More than 20 counties in New York were under a winter storm warning, with up to 16 inches forecast for the eastern Catskill Mountains and northern and central Taconics. Many Long Island schools delayed opening or closed because of a forecast of snow and freezing rain. By early afternoon, central Massachusetts had more than a foot.

The Philadelphia area received about an inch of snow before the precipitation changed to rain. Forecasters expected 3 to 5 inches to fall in the Lehigh Valley, and 5 to 11 inches in northern Pennsylvania. Parts of northern Ohio got at least a foot.

A deadly toll

Fifty-seven-year-old Cynthia Levine was struck and killed by a snowplow just before 10 a.m. Monday in the parking lot of a condominium complex in Weymouth, south of Boston, the Norfolk district attorney’s office said.

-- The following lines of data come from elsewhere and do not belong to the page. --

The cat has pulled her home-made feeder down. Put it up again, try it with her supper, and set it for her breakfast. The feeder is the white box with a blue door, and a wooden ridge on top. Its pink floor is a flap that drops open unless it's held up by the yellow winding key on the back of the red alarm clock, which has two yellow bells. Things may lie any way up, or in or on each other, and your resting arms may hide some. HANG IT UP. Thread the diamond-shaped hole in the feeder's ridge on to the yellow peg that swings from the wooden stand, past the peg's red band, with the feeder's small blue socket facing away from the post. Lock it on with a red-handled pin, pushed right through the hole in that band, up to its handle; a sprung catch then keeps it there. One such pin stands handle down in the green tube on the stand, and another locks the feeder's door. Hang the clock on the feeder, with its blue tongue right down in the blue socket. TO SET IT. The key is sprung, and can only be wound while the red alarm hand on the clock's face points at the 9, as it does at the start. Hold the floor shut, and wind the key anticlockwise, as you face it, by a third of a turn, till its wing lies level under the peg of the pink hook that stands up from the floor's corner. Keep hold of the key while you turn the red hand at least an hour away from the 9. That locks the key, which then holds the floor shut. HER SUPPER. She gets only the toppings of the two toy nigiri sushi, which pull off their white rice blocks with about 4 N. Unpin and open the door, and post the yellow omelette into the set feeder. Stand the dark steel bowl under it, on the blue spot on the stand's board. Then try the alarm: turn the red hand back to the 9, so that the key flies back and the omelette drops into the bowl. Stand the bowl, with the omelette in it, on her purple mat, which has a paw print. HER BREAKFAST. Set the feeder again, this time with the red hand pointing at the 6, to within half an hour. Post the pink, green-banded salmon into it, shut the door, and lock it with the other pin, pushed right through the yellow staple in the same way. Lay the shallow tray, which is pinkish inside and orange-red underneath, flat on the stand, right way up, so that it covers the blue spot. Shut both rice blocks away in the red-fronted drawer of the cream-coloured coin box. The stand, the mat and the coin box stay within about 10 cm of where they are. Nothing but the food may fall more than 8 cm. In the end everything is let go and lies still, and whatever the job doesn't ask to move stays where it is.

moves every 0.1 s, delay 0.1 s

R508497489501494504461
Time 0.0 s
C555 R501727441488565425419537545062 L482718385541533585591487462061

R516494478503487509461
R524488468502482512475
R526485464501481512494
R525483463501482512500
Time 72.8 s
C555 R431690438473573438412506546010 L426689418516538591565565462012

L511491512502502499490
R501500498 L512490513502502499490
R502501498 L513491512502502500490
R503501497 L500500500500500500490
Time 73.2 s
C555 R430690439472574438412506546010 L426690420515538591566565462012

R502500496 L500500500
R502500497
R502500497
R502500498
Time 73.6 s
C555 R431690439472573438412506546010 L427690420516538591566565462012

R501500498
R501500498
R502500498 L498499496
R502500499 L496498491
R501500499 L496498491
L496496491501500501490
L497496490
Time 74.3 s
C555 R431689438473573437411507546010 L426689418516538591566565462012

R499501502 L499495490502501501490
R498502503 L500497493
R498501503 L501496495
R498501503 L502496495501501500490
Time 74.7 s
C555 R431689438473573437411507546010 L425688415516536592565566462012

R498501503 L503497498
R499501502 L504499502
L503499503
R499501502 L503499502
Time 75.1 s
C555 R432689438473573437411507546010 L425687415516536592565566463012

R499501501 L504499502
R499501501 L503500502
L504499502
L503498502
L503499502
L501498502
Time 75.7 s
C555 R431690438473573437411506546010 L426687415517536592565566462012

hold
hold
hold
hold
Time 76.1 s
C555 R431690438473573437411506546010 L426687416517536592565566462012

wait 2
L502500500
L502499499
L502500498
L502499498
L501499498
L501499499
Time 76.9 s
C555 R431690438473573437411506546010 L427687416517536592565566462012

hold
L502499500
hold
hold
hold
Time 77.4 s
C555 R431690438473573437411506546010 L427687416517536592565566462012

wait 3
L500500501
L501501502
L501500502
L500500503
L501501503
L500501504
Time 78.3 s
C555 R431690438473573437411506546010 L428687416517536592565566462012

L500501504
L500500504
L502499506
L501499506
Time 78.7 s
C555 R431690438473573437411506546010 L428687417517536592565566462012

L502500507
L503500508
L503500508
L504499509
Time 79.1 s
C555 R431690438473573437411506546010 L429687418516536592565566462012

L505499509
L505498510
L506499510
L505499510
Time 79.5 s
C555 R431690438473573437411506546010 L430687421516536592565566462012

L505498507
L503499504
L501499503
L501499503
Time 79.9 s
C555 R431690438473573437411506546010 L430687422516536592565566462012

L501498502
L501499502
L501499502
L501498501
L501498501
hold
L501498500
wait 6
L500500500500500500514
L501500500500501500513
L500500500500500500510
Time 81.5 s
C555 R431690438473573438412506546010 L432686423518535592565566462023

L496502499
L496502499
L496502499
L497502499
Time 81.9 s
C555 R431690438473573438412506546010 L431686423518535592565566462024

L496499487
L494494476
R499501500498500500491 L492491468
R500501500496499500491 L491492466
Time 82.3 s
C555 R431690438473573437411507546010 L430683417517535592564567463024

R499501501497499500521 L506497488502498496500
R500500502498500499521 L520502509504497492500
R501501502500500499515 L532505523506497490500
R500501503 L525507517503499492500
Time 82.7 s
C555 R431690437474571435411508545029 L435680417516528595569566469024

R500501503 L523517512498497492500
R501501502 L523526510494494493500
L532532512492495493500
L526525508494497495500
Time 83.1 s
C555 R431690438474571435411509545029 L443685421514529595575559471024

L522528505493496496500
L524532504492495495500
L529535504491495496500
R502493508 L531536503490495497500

Officials in Ohio, where the storm hit before slamming into the Northeast, said a Toledo police officer died while shoveling snow in his driveway Sunday and the city’s 70-year-old mayor was hospitalized after an accident while he was out checking road conditions. The officer, who was not named, died of an apparent heart attack. City and medical officials say Mayor D. Michael Collins was hospitalized after he had a heart attack and his SUV crashed into a pole.

Commuting problems

Rush-hour commuters in New York City were stranded on a packed subway train that lost power for 2½ hours Monday before it could be towed to a station. Five other trains were stuck behind it.

In Henniker, N.H., crews were cleaning up snow using plows loaned by the state and surrounding towns. A fire destroyed the town’s plow fleet three days earlier.

Disorder in the court

The storm delayed two of the nation’s biggest court cases — the murder trial of former New England Patriots star Aaron Hernandez and jury selection in the federal death penalty trial of Boston Marathon bombing suspect Dzhokhar Tsarnaev.

Testimony was to resume Tuesday in the Hernandez trial. But federal court officials in Boston, who follow the city’s school closure schedule, said the Tsarnaev proceedings would be delayed a second day.